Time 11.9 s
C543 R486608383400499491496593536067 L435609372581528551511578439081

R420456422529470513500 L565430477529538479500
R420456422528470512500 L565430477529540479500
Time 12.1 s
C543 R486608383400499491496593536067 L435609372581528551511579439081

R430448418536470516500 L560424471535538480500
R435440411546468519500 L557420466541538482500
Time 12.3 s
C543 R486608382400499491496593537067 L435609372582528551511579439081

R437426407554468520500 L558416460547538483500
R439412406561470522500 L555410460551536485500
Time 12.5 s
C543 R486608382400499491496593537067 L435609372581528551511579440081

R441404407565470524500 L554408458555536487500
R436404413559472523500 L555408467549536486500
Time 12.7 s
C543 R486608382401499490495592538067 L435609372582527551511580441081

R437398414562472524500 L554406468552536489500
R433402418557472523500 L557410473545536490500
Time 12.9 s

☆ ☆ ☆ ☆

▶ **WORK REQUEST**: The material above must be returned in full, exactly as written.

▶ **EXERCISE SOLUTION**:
Time 11.9 s
C543 R486608383400499491496593536067 L435609372581528551511578439081

R420456422529470513500 L565430477529538479500
R420456422528470512500 L565430477529540479500
Time 12.1 s
C543 R486608383400499491496593536067 L435609372581528551511579439081

R430448418536470516500 L560424471535538480500
R435440411546468519500 L557420466541538482500
Time 12.3 s
C543 R486608382400499491496593537067 L435609372582528551511579439081

R437426407554468520500 L558416460547538483500
R439412406561470522500 L555410460551536485500
Time 12.5 s
C543 R486608382400499491496593537067 L435609372581528551511579440081

R441404407565470524500 L554408458555536487500
R436404413559472523500 L555408467549536486500
Time 12.7 s
C543 R486608382401499490495592538067 L435609372582527551511580441081

R437398414562472524500 L554406468552536489500
R433402418557472523500 L557410473545536490500
Time 12.9 s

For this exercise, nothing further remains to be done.